Industry participants believe Gensler might propose to crack this concentration by routing retail orders to an exchange or an automated trading platform. This would create a large pool of liquidity and allow for retailers to place orders.

Gensler could also ban payment for order flow, but it’s unclear. Exchanges such as the NYSE or Nasdaq offer payment for order flow through rebates that customers send to them. Any ban on this would be likely to be challenged by many parties including exchanges.

His demand for more transparency in trading and payment will be met by Gensler. Gensler might propose to tighten the rules for best execution. This is the duty to offer the most competitive prices when execution takes place. Gensler may request more information to explain the obligations broker-dealers have, such as price improvement or payment for order flow. 

Gensler might request more information about how investors are informed of the trading costs. For instance, an investor may pay $10 to trade but only $2 for order flow.  

This industry is pushing back

Gensler was urged by the industry to avoid altering an already complex system. They claim it is very beneficial for retailers.
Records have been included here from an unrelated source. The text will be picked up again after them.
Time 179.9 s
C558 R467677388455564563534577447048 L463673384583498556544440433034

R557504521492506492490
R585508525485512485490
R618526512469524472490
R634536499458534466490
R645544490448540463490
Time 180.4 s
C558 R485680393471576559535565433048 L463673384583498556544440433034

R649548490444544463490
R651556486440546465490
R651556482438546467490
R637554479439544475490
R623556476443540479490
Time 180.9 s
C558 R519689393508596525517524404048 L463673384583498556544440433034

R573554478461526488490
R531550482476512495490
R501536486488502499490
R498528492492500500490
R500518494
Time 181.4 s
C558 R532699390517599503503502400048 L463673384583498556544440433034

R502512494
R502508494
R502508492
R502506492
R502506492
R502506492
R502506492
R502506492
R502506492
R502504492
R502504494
A spokesperson for Citadel, one of the largest wholesalers participating in payment for order flow, released the following statement to CNBC: “It is important to recognize that the current market structure has resulted in tighter spreads, greater transparency, and meaningfully reduced costs for retail investors. We are looking forward to reviewing all proposals and working closely with the SEC, the industry, and achieving our long-held goal of further improving competition transparency.

Others in the U.S. trade system have echoed this caution.
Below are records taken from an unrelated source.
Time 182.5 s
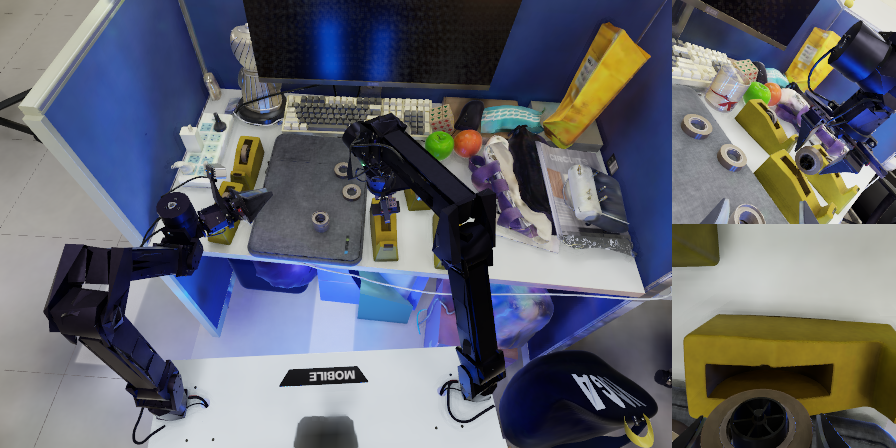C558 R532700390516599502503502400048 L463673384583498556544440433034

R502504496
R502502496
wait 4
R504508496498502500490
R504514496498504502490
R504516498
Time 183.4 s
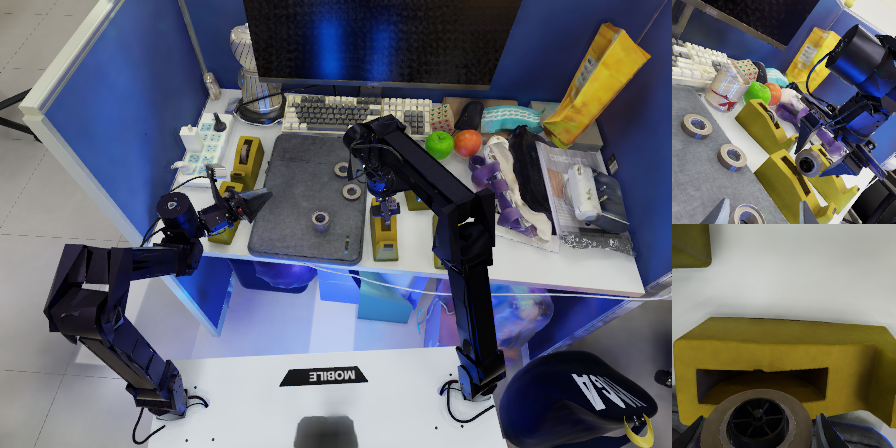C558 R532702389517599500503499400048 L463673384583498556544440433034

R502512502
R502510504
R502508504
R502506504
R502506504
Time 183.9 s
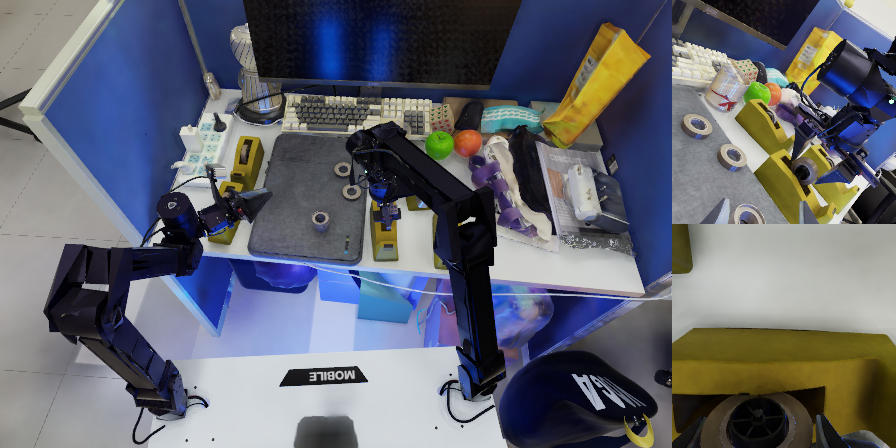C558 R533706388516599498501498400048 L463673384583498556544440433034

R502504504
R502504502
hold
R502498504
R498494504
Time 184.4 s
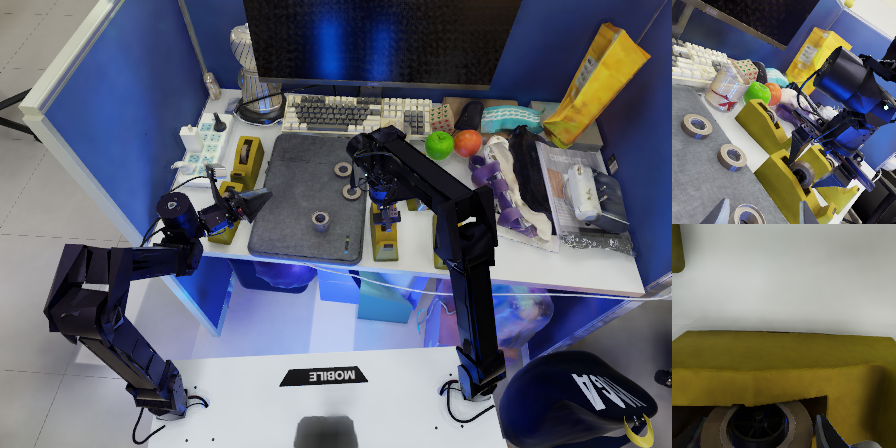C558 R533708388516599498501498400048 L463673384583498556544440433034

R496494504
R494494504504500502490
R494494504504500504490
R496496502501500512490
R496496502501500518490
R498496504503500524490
Ken Bentsen (President and CEO, Securities Industry and Financial Markets Association) told me that “you need to be very deliberate about that approach.” He spoke of this in February.

“We’ve been calling for an overhaul of the market structure for some while, but we need to be cautious not to fix something that isn’t broken,” he stated. Retail investors are getting better deals than ever before.

Trades on the traditional “lit” exchanges will be more common

Gensler was also critical of the rise of off-exchange trading and dark pools, now accounting for around 40% of trading volume.

Gensler could propose harmonization rules for governing minimum trade sizes to counter this. Orders can be placed by exchanges in increments of one penny. However, orders from off-exchange parties are allowed. Gensler wants the level playing field to be equal. All trading can occur in the exact same increment and in any increment lower than a penny.

Gensler thinks that trading in equal amounts (say one-tenth to a penny) would increase the chance of rebates being reduced and that more trading would take place on traditional “lit” markets.

Are you looking for a definitive rule or just a test balloon?

Participants in the industry were unsure if Gensler would propose a complete set of market structures.

“It’s not clear if Gensler is proposing a rule change immediately or merely floating a ‘trial balloon’ that may result in a rules proposal sometime later in the year,” David Franasiak, an attorney with Williams & Jensen who follows corporate issues in Washington, told me.

Gensler’s only proposal for market structure

Gensler is considering this as one of the many regulations he has in his plans.

Amy Lynch of FrontLine Compliance told me in February that “this is the biggest regulatory agenda we’ve seen from the SEC for many years.”

The agenda has only grown since then. Gensler proposed regulations on cybersecurity risk management. He also suggested rules for loaning and borrowing securities. Gensler recommended reporting short positions by investment mangers. Shortening stock trading’s settlement cycle. Pay versus performance of corporate executives. Gensler enhanced disclosure about special purpose acquisitions companies.

One of the most controversial proposals – a proposed rule on the disclosure of climate change risks – is now open to the public for comment until June 17. Others proposals of “ESG” type are board diversity (disclosure regarding the diversity among board members and nominees), and human resource management (increased disclosure on how companies manage its workforce).